Charlie J. Ray said...

"The thief on the cross very obviously understood only a little. Is not this little, if we can discover it, sufficient for an evangelist’s sermons? Well, the thief called Jesus Lord. And Romans 10:9 says that those who acknowledge Jesus as Lord shall be saved. Here if anywhere is the essential proposition. Nothing else – except belief in the Resurrection – is necessary. Maybe the Resurrection is not necessary, for the thief did not know that. Furthermore, as other references in this book mention, the devils believe there is one God, they even believe that Jesus is the Son of God, but by some twist of demonic mentality, they do not confess him as Lord.
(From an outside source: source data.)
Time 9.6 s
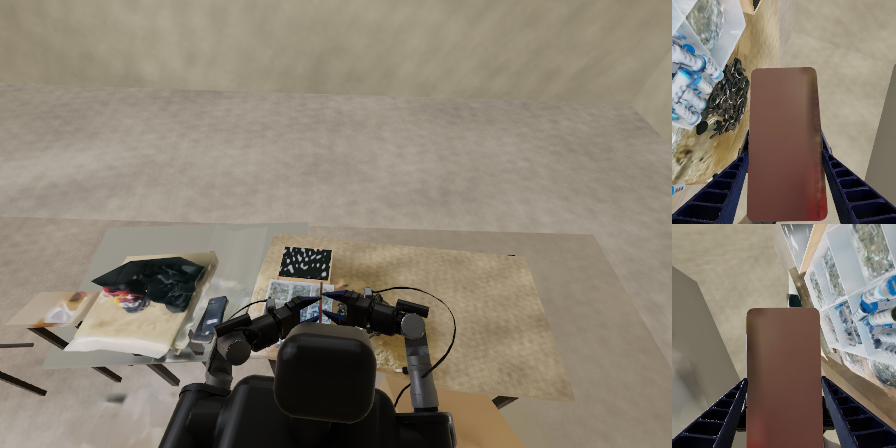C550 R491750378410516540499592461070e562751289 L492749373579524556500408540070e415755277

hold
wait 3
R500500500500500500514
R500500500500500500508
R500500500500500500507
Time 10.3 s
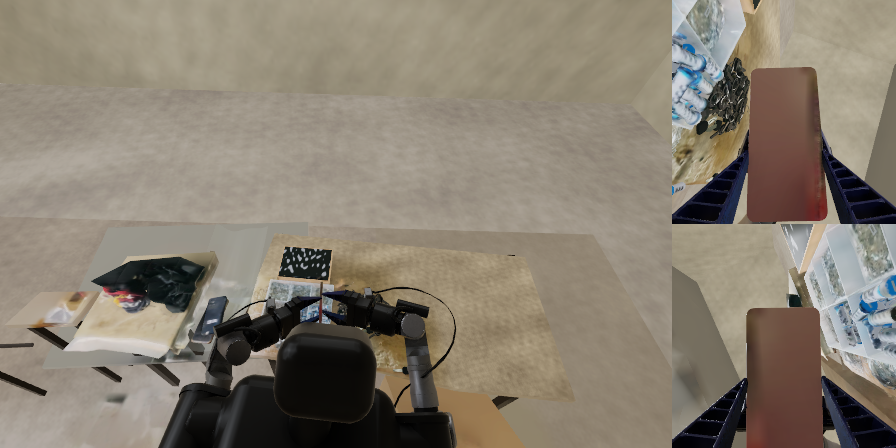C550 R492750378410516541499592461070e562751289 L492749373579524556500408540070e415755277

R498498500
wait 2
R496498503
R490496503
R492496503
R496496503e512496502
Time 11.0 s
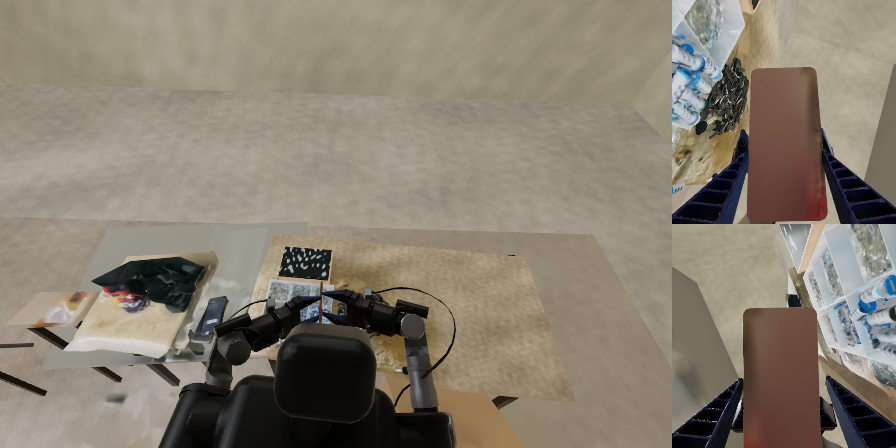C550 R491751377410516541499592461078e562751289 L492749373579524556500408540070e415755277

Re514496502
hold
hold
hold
Have not we therefore found the irreducible minimum?"

" The answer is, No. The reason for this negative answer lies in the necessity of understanding the proposition. It is a matter of intellectual apprehension. There are many who in that day will say to Christ, Lord, Lord. And he will profess, I never knew you. Thus, clearly, a verbal profession of Lord is not saving faith. One must understand what the term Lord means. Further, as has already been pointed out, the name Jesus must be correctly apprehended. Confess that the Jesus of Strauss, Renan, or Schweitzer is Lord, and you will go to Hell. “Jesus is Lord” therefore is not a minimum that means nothing else."

Gordon H. Clark (2013-03-04T05:00:00+00:00). What Is The Christian Life? (Kindle Locations 2959-2969). The Trinity Foundation. Kindle Edition.

Charlie J. Ray said...

All Scripture is "profitable," though. That means doctrine can be drawn from even the most obscure details.

Charlie J. Ray said...

"The thief was not a systematic theologian. There were many propositions he did not know. But he knew he was being punished justly for his sins; he knew Jesus was innocent. He was impressed and convinced by Jesus’ demeanor. So he said, not merely said, but confessed Jesus as Lord. He may not have known much, but he knew more than some evangelists give him credit for."
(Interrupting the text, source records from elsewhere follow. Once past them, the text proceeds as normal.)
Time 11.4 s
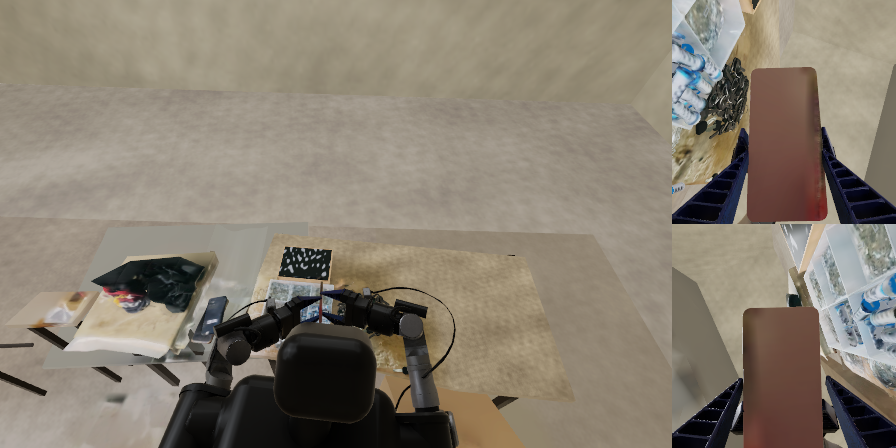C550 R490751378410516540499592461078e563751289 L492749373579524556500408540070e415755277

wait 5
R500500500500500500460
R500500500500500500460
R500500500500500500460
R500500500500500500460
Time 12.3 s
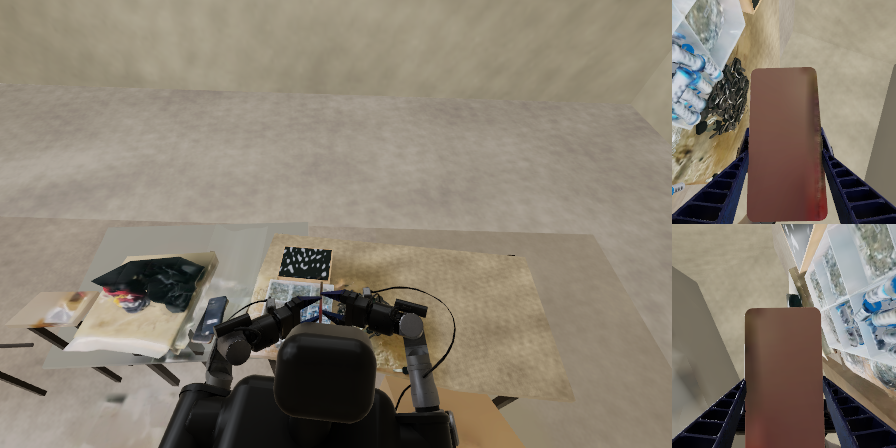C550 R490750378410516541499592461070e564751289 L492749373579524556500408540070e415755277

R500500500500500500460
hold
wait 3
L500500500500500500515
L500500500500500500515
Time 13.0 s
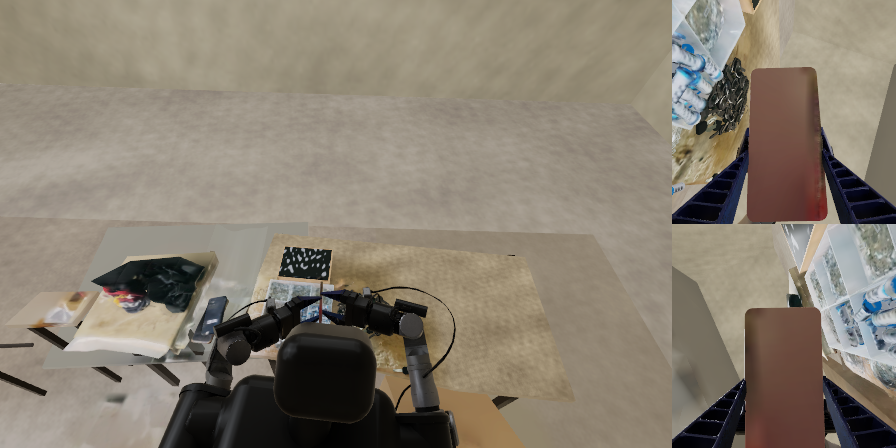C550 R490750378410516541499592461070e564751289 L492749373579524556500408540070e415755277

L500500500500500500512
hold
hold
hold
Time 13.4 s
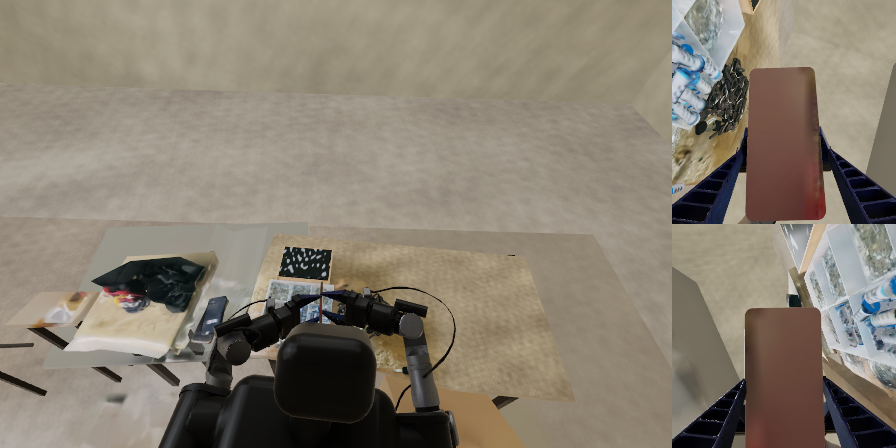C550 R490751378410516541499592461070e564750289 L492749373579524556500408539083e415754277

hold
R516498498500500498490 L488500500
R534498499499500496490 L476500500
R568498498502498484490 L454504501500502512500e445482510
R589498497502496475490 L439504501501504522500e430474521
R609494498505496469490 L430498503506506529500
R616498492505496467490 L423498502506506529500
"For such reasons as these the idea of a minimum faith must be dropped as un-Biblical. The evangelist is un-Biblical who decides to preach only a little bit of God’s revelation. Granted that no preacher can cover the entire Bible in one sermon, nevertheless he should not decide on principle to omit certain themes. He should in many sermons try to explain all he can. “All he can” no doubt should be limited by what the audience or the prospect can understand. One of the worst principles imaginable was expressed by a very popular but very stupid evangelist in Canada who said, No one has the right to hear the Gospel twice until everybody has heard it once. Another man of similar sentiments boasted that he had preached on five continents. But more than likely the poor natives in the Andes or the Himalayas understood nothing at all when the preacher gave them one sermon and then ran off to another continent."

"The Gospel is a message to be understood. Knowledge is the first and an essential part of faith."
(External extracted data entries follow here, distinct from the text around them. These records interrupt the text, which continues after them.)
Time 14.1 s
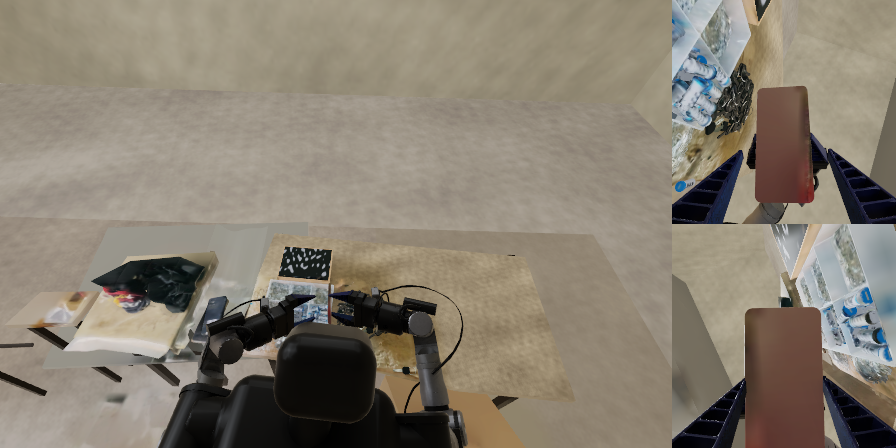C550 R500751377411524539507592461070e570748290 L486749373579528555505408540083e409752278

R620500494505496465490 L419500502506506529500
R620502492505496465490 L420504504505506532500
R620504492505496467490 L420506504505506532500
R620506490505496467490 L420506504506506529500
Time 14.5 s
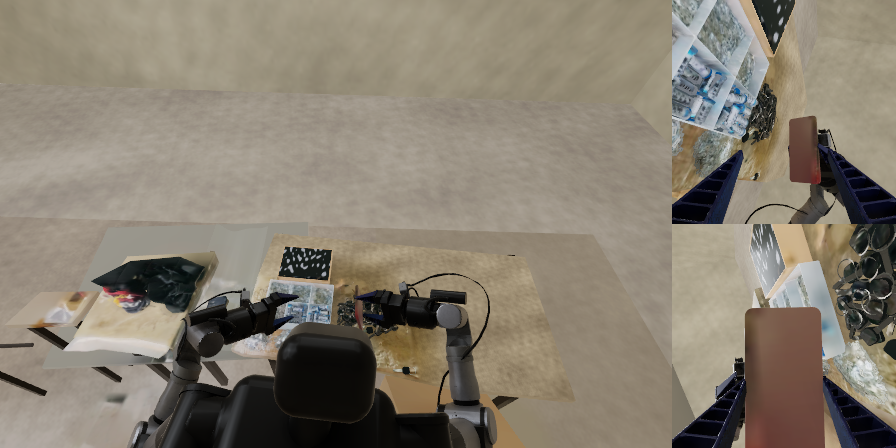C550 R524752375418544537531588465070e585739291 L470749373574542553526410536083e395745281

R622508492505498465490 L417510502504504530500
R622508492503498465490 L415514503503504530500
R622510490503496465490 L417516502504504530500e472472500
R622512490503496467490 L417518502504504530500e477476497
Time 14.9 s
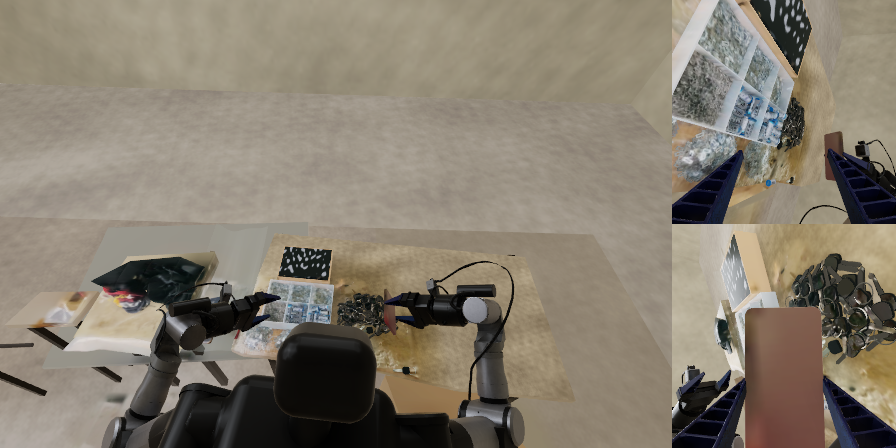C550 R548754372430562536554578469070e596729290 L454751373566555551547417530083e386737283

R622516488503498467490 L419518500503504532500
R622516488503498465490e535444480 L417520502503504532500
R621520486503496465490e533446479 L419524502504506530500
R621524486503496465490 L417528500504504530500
"But though it is essential, knowledge or understanding alone is not faith. A man may know and understand the Gospel message and yet not believe it. A professor of philosophy knows and understands many systems of philosophy, but obviously he cannot believe them all. He may accept one, but the others he knows without accepting. Therefore a second essential part of faith is acceptance or assent."

Gordon H. Clark (2013-03-04T05:00:00+00:00). What Is The Christian Life? (Kindle Locations 2982-2996). The Trinity Foundation. Kindle Edition.